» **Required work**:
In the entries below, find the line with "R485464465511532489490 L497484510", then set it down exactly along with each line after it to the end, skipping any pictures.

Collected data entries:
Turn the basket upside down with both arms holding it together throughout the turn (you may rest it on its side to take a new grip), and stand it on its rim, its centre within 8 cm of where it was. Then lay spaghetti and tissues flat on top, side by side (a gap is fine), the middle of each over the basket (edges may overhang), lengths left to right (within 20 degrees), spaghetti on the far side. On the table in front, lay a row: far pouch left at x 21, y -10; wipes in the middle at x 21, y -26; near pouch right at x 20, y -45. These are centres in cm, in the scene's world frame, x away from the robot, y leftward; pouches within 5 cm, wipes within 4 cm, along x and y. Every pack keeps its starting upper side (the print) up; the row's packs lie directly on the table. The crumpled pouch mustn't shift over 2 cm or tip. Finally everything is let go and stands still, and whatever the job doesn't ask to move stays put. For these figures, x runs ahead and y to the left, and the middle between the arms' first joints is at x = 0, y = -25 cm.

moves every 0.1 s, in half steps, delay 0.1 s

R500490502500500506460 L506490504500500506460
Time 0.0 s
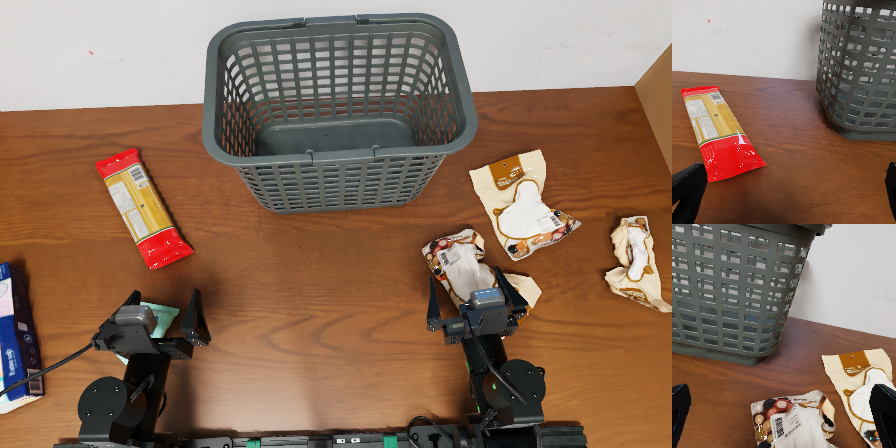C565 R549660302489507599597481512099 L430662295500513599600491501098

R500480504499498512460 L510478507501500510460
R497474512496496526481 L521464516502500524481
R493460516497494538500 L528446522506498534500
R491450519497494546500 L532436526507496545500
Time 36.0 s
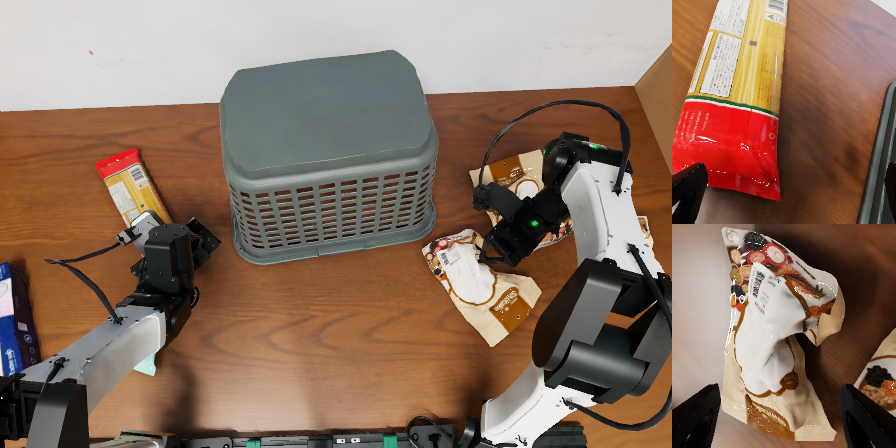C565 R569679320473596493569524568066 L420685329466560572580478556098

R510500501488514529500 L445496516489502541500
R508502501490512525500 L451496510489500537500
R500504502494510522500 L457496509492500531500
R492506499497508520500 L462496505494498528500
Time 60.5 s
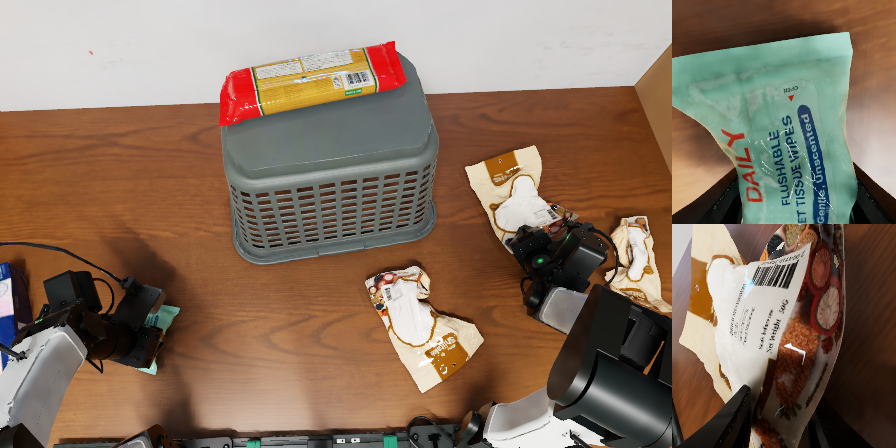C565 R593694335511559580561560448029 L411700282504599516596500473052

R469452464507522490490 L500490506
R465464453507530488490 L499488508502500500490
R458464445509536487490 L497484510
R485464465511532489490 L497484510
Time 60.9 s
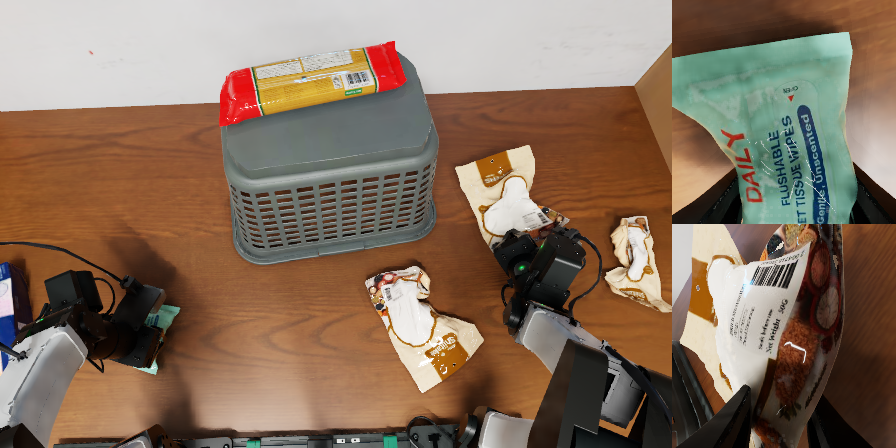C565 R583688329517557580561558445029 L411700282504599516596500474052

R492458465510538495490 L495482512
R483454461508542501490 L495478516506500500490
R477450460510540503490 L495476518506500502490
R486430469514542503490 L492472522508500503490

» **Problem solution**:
R485464465511532489490 L497484510
Time 60.9 s
C565 R583688329517557580561558445029 L411700282504599516596500474052

R492458465510538495490 L495482512
R483454461508542501490 L495478516506500500490
R477450460510540503490 L495476518506500502490
R486430469514542503490 L492472522508500503490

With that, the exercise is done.